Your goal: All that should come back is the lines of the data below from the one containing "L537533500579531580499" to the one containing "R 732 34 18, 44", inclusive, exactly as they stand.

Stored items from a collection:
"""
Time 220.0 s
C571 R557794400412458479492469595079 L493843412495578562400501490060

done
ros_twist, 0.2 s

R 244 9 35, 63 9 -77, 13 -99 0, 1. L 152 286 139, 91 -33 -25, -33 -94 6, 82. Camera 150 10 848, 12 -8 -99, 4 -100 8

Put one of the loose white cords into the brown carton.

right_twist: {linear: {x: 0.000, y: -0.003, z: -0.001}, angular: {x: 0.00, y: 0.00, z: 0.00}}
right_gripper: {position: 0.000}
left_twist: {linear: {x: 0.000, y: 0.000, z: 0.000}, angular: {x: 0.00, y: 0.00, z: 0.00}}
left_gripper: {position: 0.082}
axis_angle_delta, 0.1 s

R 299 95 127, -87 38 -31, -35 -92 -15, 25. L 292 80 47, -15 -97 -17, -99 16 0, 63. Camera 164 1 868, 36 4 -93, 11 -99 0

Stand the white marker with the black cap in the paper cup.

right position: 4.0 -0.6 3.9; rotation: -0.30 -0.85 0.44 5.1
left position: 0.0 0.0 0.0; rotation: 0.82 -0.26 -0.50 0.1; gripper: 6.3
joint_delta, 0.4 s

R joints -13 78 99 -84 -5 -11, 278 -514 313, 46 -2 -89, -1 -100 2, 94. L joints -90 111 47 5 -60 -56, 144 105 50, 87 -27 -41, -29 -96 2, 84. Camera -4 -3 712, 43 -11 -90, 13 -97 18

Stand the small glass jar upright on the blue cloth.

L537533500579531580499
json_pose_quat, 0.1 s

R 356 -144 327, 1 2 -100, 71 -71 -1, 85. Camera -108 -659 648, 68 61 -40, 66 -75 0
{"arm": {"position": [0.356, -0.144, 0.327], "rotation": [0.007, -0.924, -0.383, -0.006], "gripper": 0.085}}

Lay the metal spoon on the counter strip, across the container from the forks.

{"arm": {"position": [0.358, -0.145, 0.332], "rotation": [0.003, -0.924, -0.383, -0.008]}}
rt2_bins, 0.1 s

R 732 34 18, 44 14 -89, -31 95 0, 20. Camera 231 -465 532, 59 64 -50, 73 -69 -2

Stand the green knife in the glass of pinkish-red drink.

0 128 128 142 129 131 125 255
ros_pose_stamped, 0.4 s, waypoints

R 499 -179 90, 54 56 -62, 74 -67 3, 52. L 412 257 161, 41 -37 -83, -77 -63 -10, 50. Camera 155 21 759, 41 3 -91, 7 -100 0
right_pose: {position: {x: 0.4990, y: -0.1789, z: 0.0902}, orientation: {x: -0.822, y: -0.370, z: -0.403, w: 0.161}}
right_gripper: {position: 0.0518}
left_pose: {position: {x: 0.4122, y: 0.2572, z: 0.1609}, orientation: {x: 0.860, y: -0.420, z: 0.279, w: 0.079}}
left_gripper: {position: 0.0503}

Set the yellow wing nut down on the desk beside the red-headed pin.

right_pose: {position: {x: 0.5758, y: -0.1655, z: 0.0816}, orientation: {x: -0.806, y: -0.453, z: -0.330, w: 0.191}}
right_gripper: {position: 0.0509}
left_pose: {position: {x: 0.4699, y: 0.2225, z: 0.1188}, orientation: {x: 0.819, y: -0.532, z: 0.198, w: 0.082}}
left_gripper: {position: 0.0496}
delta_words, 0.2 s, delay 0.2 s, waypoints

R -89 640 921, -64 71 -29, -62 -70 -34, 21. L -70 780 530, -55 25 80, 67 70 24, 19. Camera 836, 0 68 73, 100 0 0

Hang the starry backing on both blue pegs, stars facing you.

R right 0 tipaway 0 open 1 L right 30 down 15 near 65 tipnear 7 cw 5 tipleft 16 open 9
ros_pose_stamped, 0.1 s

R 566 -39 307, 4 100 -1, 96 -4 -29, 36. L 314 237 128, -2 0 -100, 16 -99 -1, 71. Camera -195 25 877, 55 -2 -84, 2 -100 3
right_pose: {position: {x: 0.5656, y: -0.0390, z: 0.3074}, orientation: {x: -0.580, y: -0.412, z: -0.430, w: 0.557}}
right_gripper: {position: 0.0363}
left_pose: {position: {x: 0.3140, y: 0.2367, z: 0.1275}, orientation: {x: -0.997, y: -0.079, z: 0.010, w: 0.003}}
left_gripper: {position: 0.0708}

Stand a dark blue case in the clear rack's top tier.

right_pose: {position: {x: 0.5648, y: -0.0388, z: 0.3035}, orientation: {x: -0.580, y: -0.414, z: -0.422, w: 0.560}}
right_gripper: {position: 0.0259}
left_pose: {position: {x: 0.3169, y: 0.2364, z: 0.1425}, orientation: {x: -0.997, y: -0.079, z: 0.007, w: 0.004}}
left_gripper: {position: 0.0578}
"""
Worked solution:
L537533500579531580499
json_pose_quat, 0.1 s

R 356 -144 327, 1 2 -100, 71 -71 -1, 85. Camera -108 -659 648, 68 61 -40, 66 -75 0
{"arm": {"position": [0.356, -0.144, 0.327], "rotation": [0.007, -0.924, -0.383, -0.006], "gripper": 0.085}}

Lay the metal spoon on the counter strip, across the container from the forks.

{"arm": {"position": [0.358, -0.145, 0.332], "rotation": [0.003, -0.924, -0.383, -0.008]}}
rt2_bins, 0.1 s

R 732 34 18, 44 14 -89, -31 95 0, 20. Camera 231 -465 532, 59 64 -50, 73 -69 -2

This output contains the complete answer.